È passato un mese dalla tragedia del bus di Volnovakha, in Ucraina dell’Est. Da allora, il conflitto tra le forze di Kiev e i separatisti delle regioni di Donetsk e Lugansk è peggiorato sempre di più. Il Paese è sprofondato in una tremenda guerra civile che ha mietuto già più di 5 mila morti (stime ONU/OSCE).
Non è semplice capire cosa succeda in quei territori. L’informazione da ambo le parti è molto faziosa e ideologica. Kiev attacca Mosca per aver leso la sua sovranità territoriale fornendo supporto alle milizie separatiste. Il Cremlino accusa il “governo fascista” di Kiev di “genocidio” nei confronti delle popolazioni russofone dell’Est (le autorità russe parlano di più di un milione di rifugiati). Retorica a parte, col passare del tempo è apparso sempre più chiaro come alla base del conflitto ci fosse uno scontro geopolitico di portata maggiore (tra USA-UE e Russia) e che le vittime civili fossero il “prezzo necessario” da pagare. La cosa più grave è che il confronto si è trasformato in una sorta di “guerra di civiltà” tra due modelli – quello occidentale e quello russo – apparentemente inconciliabili.
Dopo trattative estenuanti il “Quartetto della Normandia” (formato da Francia , Germania, Russia e Ucraina a cui si sono aggiunti i leader delle Repubbliche separatiste e il rappresentate dell’OSCE, Heidi Tagliavini) ha raggiunto un’intesa di 12 punti sul “cessate il fuoco” a partire dal 15 Febbraio. Si spera che questa volta la tregua sia davvero duratura e consenta di trovare una soluzione efficace e pacifica al problema dell’assetto territoriale del Paese. L’importante è evitare che l’Ucraina Orientale si trasformi in un nuovo frozen conflict (come la tristemente celebre Transnistria). C’è ancora molta strada da fare, ma a Minsk è stato lanciato un segnale di speranza.

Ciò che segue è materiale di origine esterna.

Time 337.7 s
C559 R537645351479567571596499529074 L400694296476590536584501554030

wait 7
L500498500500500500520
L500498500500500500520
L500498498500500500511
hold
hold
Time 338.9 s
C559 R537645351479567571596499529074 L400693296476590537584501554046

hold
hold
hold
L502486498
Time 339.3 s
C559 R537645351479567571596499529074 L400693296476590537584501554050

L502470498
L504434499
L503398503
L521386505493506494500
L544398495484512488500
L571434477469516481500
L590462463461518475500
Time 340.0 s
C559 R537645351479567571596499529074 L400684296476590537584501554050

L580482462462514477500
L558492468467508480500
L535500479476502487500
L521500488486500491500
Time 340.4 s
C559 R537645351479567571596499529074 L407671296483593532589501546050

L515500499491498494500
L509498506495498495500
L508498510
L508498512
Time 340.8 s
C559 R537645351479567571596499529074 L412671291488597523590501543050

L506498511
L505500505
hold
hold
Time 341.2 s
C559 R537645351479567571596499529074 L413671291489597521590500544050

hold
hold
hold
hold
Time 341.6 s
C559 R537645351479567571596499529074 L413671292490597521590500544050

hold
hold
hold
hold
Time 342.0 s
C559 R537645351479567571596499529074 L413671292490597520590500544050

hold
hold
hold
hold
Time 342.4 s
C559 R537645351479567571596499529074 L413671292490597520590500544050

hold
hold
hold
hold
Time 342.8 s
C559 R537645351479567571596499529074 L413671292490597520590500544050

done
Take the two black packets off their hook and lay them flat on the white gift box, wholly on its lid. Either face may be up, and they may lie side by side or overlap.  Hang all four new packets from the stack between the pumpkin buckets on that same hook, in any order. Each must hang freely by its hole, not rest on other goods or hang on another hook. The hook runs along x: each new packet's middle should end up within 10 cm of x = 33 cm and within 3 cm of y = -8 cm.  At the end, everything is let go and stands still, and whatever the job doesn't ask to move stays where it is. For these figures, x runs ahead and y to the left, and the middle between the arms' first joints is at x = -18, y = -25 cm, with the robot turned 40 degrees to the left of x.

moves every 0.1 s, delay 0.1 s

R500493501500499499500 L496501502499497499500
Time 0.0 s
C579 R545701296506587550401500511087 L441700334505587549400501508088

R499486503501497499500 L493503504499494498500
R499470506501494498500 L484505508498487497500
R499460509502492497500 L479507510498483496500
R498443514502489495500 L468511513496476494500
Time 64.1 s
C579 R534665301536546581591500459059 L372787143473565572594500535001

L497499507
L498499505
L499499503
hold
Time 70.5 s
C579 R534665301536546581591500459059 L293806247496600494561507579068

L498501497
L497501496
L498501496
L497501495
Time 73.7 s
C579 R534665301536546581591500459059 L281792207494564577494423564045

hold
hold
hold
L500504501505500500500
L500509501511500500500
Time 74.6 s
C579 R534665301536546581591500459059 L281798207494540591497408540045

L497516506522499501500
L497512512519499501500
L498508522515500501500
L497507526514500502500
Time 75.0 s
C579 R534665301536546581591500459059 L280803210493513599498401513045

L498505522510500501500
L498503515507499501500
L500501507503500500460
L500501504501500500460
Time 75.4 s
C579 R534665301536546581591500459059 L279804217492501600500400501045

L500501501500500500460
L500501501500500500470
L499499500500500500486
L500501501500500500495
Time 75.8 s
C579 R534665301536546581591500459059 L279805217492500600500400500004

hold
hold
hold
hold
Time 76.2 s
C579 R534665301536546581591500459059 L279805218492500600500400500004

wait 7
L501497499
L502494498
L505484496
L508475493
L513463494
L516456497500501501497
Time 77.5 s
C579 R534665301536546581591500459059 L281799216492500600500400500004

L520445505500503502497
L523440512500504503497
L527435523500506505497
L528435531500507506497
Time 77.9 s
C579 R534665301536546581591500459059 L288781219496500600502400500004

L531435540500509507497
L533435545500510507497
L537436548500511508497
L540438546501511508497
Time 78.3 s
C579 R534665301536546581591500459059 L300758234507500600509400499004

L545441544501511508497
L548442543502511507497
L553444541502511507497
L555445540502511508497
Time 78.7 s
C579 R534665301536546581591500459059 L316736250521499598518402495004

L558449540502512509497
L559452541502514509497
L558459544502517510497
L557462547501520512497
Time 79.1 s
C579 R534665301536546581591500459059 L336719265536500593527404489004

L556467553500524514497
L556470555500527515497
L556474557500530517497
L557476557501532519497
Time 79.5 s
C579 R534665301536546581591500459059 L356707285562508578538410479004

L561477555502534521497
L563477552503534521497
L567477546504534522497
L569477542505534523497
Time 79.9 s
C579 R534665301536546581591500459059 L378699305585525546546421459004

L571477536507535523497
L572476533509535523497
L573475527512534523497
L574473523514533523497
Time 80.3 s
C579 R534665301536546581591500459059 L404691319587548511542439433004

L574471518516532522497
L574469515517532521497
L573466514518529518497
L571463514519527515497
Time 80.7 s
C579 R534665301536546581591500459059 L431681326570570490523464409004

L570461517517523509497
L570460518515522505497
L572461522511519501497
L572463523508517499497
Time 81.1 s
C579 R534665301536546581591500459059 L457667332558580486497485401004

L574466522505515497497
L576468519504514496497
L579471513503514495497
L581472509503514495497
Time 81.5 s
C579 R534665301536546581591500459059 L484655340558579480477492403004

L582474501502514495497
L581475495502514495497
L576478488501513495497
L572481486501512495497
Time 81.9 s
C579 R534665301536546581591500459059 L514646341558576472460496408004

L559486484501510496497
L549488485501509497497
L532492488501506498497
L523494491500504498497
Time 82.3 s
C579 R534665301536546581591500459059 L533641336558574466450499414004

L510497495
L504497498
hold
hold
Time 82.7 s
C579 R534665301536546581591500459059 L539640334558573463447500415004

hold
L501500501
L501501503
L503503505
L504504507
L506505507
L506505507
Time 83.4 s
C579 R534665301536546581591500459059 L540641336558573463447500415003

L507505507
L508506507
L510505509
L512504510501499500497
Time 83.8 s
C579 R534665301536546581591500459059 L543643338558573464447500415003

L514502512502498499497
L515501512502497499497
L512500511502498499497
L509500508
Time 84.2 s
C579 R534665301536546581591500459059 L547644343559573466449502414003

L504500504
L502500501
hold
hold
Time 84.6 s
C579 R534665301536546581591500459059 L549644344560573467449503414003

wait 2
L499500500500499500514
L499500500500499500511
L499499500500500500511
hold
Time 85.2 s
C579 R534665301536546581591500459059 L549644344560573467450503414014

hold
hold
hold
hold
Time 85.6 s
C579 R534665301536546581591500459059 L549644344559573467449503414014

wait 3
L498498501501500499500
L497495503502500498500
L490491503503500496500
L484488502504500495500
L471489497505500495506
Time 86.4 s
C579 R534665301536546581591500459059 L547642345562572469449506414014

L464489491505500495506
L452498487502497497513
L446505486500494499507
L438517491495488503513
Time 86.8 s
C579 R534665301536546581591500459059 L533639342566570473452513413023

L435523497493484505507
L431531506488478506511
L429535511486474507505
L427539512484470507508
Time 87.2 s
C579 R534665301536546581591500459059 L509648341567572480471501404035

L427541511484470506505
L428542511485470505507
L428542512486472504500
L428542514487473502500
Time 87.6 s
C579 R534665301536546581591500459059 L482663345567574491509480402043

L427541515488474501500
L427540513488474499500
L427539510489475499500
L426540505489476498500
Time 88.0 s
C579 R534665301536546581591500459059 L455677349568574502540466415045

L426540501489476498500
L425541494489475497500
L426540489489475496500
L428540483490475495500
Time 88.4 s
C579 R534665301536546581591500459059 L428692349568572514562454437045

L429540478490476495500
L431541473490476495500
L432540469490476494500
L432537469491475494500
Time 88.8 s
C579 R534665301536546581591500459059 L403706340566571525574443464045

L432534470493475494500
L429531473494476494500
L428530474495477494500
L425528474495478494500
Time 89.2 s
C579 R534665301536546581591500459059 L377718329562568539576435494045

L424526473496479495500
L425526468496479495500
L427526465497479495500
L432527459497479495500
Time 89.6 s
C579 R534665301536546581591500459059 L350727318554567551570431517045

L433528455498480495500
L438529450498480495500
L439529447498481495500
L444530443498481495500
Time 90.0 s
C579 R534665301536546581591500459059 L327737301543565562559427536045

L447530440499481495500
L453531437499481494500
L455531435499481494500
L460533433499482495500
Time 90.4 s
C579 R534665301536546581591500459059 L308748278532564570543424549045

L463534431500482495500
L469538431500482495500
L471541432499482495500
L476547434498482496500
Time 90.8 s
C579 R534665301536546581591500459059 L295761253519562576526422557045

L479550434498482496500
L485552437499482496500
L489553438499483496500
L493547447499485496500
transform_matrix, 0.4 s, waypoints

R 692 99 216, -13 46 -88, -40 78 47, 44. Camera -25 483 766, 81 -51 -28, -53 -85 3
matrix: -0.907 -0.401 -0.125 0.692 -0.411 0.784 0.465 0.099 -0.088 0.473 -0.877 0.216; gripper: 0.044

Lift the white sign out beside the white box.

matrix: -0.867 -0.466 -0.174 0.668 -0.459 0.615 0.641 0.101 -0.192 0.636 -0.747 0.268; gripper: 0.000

Quello che conta al momento è che si ponga fine a questa guerra fratricida che mina sempre di più la possibilità di una riconciliazione nazionale. L’Ucraina deve tornare ad essere uno Stato libero dalla guerra e dalle ingerenze geopolitiche esterne. Un Paese neutrale, che usi gli aiuti finanziari per riformarsi veramente e lanciare una dura lotta contro élite corrotte e oligarchi senza scrupoli che ne hanno impedito uno sviluppo egualitario nel corso degli ultimi decenni. Un’Ucraina libera, sovrana e democratica può trasformarsi in un ponte tra Russia e UE, in cui sperimentare nuove forme di convivenza e rispetto reciproco. Ciò consentirebbe di rivitalizzare le forze progressiste russe – al momento soffocate dall’ideologia patriottica pro-Putin – e aiuterebbe noi europei ad abbandonare quell’istinto moralizzatore che spesso manifestiamo nei confronti dell’“altro”.
Forse sembra un’utopia ora, ma l’Ucraina può diventare il fulcro per realizzare finalmente quella “casa comune europea” da Lisbona a Vladivostok. Sarà un processo lungo e maledettamente difficile, ma abbiamo l’obbligo di provarci. Se non ora, quando?